The information processing functions of the machine that makes up the broad definition of the communications channel shown in Figure 2 can be divided into (a) functions that depend on applications and (b) what the authors call the DFFT module, which works independently of applications. The main technical challenges associated with the DFFT module are shown in Figure 5.
The first challenge is to design how trust is represented. The trust representation needs to be expanded beyond the unidimensional binary parameters for whether the data is classified or not to encompass multi-dimensional continuous variables. The dimensions will refer to who, where, when, why, and how the data is used in addition to what the data is. Standardization of the access interface to such a trust representation will follow. Given a level of trust, application programs access data through the standardized interface.
The second challenge is to devise the logic to transform the data to suit the required level of trust. It is a generalization of lossy compression when the entropy of the information decreases. For the case where entropy is to be increased, the authors are considering a knowledge system. Such a system will also work to minimize the imposition of extra work on the human senders, receivers, and their application programs when the DFFT module is first implemented.
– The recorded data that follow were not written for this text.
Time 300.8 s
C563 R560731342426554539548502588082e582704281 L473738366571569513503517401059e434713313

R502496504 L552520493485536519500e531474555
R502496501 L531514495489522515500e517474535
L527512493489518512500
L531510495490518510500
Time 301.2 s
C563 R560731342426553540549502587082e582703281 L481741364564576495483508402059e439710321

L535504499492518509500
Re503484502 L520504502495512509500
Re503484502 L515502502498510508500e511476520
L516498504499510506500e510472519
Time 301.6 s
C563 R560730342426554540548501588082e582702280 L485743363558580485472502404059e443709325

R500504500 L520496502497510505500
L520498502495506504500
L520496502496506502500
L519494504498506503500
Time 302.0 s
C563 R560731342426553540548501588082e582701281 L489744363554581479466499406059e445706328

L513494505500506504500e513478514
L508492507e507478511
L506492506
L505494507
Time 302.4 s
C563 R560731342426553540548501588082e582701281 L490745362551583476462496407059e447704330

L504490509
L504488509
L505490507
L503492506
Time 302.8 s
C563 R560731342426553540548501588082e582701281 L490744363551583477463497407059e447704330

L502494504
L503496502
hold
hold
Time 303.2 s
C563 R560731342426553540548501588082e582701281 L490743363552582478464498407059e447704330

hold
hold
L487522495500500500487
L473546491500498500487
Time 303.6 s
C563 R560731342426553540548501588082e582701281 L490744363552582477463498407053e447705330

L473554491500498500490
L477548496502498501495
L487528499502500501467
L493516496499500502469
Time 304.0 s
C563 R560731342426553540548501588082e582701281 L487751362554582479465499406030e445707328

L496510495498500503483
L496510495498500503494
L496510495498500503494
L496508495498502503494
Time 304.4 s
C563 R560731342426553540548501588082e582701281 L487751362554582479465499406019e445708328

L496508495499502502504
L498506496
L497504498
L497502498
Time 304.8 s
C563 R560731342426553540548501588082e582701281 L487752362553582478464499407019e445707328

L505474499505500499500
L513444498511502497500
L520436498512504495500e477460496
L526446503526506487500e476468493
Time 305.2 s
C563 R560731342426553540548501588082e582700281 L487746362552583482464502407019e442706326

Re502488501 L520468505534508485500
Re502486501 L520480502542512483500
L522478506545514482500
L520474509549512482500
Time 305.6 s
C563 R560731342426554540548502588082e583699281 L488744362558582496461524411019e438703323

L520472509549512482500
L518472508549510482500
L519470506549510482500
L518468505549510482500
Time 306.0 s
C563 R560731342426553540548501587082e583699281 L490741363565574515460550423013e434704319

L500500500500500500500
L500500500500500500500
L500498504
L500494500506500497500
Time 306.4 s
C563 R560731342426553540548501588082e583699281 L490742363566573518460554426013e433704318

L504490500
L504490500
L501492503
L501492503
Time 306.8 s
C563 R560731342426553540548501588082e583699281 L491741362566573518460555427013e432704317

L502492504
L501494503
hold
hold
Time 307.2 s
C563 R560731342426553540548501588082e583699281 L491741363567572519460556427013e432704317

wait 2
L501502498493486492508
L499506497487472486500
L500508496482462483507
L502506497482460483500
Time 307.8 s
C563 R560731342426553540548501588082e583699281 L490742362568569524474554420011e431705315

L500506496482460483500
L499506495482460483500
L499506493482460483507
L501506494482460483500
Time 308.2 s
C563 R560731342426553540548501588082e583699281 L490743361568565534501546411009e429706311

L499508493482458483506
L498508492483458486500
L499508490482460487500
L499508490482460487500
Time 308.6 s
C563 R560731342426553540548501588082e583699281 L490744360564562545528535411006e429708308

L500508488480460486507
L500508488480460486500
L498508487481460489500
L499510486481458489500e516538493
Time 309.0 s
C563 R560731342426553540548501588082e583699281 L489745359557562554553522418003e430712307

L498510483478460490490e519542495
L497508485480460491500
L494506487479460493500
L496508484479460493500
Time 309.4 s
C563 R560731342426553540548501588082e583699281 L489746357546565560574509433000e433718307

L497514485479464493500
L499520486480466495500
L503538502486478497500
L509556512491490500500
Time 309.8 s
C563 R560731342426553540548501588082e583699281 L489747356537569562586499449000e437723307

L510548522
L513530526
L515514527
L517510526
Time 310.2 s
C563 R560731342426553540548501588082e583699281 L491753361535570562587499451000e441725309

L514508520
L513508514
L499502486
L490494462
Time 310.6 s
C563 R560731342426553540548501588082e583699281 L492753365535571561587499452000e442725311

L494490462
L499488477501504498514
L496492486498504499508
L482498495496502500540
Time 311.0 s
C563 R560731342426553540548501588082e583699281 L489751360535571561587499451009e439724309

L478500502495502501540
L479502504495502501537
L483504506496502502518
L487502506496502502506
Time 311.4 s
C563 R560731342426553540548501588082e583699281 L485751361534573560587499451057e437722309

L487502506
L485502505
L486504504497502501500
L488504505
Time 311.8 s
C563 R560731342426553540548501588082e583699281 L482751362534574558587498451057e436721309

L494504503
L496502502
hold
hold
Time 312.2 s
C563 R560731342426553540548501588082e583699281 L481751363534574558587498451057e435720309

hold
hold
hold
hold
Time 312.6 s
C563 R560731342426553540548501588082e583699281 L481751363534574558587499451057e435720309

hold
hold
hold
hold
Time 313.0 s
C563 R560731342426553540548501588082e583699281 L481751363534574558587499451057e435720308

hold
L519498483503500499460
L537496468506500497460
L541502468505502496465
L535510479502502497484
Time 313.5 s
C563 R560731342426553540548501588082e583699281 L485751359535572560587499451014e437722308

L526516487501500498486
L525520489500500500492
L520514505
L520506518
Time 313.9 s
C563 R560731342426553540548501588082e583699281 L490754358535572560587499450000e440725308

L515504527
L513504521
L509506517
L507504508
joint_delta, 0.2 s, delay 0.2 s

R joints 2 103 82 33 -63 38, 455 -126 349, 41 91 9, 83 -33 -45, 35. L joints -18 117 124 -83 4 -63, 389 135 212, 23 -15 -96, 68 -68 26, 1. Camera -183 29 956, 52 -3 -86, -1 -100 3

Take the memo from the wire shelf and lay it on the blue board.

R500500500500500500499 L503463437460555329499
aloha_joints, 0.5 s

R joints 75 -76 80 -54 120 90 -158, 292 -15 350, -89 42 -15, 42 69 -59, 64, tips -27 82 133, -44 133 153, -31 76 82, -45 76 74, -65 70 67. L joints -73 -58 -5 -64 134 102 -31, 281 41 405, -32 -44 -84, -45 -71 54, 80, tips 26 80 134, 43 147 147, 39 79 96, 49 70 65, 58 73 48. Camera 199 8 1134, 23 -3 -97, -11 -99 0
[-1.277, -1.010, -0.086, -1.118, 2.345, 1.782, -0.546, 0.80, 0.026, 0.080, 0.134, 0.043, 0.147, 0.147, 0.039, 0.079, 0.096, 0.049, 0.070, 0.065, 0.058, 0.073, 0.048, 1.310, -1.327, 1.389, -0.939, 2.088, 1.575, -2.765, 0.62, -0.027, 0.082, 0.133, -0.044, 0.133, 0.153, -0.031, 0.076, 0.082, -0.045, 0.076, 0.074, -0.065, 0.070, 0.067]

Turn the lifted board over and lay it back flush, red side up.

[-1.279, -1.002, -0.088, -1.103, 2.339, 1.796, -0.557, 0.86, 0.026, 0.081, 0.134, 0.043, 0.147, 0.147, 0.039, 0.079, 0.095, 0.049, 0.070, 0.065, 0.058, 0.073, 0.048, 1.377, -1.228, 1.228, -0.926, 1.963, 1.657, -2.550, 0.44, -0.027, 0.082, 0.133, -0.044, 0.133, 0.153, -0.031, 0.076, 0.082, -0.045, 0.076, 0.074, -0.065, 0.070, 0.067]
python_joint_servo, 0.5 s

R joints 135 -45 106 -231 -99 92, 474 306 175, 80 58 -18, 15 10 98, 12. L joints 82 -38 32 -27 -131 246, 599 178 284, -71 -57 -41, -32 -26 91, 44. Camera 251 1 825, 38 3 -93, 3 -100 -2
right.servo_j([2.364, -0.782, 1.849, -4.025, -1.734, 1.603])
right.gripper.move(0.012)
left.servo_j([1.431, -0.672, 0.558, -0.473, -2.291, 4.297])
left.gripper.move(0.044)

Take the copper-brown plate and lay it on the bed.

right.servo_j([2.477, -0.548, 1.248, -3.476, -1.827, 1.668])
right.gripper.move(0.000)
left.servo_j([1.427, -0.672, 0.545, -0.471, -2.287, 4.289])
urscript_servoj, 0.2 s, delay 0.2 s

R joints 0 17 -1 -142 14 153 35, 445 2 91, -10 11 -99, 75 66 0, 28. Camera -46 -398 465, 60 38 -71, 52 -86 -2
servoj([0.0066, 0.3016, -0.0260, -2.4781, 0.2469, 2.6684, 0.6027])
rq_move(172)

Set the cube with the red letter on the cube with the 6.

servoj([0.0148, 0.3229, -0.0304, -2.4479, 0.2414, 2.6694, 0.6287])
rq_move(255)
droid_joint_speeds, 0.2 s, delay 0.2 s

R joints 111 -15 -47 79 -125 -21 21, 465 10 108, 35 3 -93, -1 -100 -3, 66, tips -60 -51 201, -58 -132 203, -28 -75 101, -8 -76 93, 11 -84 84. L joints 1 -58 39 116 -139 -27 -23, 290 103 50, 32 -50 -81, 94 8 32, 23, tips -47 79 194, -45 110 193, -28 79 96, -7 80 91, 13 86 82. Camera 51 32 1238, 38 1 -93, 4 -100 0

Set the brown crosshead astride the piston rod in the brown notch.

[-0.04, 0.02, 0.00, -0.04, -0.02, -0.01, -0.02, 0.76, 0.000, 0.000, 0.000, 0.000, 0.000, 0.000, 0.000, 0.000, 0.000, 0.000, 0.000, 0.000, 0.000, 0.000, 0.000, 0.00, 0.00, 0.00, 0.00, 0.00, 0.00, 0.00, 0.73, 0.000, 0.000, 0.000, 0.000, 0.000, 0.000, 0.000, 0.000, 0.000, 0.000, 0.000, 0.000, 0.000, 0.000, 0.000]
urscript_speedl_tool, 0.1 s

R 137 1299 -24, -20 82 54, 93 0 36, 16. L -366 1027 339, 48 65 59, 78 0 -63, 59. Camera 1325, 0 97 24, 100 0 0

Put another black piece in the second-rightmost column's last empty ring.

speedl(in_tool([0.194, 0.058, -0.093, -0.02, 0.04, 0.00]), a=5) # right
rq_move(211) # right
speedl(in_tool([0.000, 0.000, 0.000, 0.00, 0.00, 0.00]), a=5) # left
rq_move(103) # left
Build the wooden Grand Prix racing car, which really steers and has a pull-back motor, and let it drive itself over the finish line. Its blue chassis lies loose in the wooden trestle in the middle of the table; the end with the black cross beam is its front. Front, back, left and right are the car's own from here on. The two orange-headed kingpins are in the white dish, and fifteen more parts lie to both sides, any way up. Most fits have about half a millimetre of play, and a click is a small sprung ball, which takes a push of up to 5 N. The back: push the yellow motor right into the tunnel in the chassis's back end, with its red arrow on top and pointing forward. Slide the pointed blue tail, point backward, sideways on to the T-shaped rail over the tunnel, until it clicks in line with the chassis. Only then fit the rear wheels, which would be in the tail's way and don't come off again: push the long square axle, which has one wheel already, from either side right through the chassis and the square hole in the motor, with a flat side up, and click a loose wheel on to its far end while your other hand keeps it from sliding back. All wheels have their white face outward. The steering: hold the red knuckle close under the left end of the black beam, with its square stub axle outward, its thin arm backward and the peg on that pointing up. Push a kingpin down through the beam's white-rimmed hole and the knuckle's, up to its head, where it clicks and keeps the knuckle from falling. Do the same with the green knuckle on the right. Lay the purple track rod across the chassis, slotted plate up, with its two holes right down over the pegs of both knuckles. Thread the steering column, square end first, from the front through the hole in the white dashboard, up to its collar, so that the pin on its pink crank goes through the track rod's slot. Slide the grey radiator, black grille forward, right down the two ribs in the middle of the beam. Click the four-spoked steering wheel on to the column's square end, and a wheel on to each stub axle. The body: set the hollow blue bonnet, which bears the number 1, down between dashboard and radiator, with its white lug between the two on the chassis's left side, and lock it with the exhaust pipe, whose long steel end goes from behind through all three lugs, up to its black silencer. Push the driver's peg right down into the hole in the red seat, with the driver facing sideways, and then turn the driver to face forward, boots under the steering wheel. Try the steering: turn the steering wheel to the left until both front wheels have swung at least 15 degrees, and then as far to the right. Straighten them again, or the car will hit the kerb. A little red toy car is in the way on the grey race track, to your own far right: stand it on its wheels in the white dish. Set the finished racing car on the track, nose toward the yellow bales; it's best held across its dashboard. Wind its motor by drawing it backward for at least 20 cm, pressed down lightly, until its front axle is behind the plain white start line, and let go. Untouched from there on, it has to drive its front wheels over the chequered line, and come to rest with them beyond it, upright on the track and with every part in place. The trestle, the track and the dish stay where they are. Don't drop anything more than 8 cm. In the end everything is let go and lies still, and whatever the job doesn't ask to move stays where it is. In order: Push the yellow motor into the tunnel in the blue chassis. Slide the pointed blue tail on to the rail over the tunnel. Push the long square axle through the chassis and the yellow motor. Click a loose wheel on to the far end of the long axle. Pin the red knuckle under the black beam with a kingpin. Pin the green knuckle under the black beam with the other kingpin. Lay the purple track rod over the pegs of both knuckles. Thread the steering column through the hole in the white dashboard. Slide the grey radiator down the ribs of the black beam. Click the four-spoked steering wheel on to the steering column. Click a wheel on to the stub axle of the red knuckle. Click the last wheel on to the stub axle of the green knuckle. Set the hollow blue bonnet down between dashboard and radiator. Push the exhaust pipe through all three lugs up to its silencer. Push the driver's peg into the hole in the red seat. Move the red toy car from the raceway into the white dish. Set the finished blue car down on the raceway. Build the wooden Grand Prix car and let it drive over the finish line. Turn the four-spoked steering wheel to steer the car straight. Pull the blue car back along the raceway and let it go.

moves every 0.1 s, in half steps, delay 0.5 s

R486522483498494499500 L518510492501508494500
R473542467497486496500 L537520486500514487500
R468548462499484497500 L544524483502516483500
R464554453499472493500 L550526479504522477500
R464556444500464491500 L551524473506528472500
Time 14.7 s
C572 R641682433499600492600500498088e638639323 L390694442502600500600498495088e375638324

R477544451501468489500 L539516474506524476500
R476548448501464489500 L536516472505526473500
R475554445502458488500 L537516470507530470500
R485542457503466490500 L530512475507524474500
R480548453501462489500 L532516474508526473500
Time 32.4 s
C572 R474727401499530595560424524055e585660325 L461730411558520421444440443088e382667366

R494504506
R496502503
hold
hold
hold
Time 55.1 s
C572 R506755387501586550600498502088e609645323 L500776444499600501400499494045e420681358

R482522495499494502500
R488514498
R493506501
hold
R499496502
The third challenge is the standardization of the interface between the DFFT module and standardized computer networks. The interface should provide secure communications including human factors and cryptographic mechanisms such as authentication of entities and the integrity/confidentiality of transmitted messages will play a central role. As the authors have explained elsewhere(6) in this edition of Hitachi Review, PBI (the Public Biometrics Infrastructure) combining public key cryptography with the state-of-the-art biometrics technologies at the time it is used is a promising candidate.
The research into DFFT described in this article is proceeding under the name of Tokken, which is the Hitachi scheme established 60 years ago to do a highly important R&D project. Current Hitachi R&D is made up of ten technology centers, one fundamental research center, a department to promote external collaborations, and a technology strategy department to manage all the above. Of those ten technology centers, the center for artificial intelligence, the center for communication technologies, and the center for information systems together with the fundamental research center are involved in this Tokken. A supervisory role for the multiple centers is played by a steering team led by the Corporate Chief Engineer and staff from the technology strategy office and the administration office at the central research lab in Tokyo, Japan.
This article has described the work on DFFT by Hitachi as one example of the work being done by industry in the private sector. By making this research open, Hitachi hopes to substantially expand collaborative creation with stake holders in industry, government, and academia around the world(7) and to contribute to realizing DFFT.